The application waits with `tokio::select!` for a worker task, server task,
secondary worker task, or Ctrl+C.
### `examples/sendable_worker/tasks.rs`
This file defines the two task handlers used by the HTTP example:
- `ExampleTask` logs a name and value, sleeps for 100 milliseconds, and
succeeds.
- `DatabaseTask` uses `ctx.pg_pool()` to run
`SELECT COUNT(*) FROM graphile_worker.jobs` and logs the current job count.
Study this file when a task needs access to the worker's PostgreSQL pool.
### `examples/sendable_worker/http.rs`
This file contains the request dispatcher. It reads the HTTP request line,
extracts the method and path, and routes:
- `GET /` and `GET /health`;
- `POST /schedule/example?...`;
- `POST /schedule/database?...`;
- everything else to `404 Not Found`.
It is deliberately minimal HTTP parsing, enough to demonstrate sharing
`WorkerUtils` with request handlers.
### `examples/sendable_worker/http/schedule.rs`
This file schedules jobs from HTTP routes.

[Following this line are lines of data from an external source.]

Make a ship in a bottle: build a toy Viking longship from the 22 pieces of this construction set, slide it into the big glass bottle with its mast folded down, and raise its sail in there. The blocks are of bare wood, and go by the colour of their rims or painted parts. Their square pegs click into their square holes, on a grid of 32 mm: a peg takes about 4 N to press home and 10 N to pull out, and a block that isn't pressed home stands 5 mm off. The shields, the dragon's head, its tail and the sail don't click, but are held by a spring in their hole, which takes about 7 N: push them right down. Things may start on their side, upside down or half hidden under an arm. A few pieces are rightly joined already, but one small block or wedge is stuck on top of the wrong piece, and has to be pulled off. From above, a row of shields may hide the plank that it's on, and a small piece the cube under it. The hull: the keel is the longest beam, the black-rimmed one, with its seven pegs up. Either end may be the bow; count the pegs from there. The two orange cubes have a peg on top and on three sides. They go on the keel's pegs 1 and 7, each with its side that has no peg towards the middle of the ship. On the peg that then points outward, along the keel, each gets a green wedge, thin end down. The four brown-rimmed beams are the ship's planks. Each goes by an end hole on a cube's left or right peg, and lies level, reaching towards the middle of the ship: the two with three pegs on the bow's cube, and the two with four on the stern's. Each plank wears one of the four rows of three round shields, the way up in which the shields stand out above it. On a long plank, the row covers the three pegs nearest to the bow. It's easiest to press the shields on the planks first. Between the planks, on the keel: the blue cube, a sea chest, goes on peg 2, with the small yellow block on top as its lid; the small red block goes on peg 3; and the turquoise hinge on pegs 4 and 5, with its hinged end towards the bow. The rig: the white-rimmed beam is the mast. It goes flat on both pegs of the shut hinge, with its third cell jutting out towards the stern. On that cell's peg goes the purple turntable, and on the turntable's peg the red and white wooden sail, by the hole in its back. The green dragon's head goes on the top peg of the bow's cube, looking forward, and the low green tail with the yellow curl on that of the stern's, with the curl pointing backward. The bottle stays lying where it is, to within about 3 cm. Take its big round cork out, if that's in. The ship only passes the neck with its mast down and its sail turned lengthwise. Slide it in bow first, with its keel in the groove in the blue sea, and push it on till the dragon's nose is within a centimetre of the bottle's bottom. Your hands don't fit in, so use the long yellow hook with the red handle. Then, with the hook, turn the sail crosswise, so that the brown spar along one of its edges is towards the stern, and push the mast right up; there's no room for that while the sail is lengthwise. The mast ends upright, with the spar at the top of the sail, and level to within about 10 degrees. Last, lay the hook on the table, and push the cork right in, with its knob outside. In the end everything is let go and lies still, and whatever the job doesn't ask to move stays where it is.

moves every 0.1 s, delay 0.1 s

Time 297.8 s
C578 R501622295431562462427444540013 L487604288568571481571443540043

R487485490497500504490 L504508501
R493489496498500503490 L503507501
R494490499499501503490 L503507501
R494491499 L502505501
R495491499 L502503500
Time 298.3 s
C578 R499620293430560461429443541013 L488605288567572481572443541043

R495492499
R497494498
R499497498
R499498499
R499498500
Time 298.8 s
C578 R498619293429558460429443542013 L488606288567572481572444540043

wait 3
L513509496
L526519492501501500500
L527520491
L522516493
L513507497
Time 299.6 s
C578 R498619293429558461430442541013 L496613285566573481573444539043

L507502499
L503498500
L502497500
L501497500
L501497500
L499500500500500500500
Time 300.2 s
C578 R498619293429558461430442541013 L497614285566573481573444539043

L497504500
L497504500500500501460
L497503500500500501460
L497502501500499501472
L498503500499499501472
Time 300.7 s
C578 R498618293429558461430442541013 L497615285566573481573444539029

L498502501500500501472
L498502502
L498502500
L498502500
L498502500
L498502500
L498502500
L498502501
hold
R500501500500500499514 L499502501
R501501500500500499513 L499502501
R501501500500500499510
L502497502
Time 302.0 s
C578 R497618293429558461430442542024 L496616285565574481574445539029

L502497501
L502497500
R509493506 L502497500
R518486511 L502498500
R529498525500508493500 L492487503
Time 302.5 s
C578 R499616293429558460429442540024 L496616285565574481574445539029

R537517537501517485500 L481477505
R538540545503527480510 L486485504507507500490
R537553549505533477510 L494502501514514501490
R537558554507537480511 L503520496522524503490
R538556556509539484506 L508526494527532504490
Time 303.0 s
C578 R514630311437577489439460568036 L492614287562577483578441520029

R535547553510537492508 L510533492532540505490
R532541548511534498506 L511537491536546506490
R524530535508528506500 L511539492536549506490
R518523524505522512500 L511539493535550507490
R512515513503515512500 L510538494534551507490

`schedule_example_task` parses `name` and `value`, then calls
`utils.add_job(ExampleTask { name, value }, Default::default())`.
`schedule_database_task` requires a `query` parameter and uses a richer
`JobSpecBuilder`:
```rust,ignore
let job_spec = JobSpecBuilder::new()
.priority(-10)
.run_at(chrono::Utc::now() + chrono::Duration::seconds(10))
.job_key(format!("db_task_{}", chrono::Utc::now().timestamp()))
.build();
```
This demonstrates scheduling from request input with priority, delay, and job
key options.
### `examples/sendable_worker/http/query.rs`
This helper parses query parameters into a `HashMap<String, String>` and applies
a small percent-decoding function for the encoded characters used by the
example routes.
### `examples/sendable_worker/http/response.rs`
This helper writes a plain-text HTTP response to a `TcpStream`, including status
line, content length, content type, and body.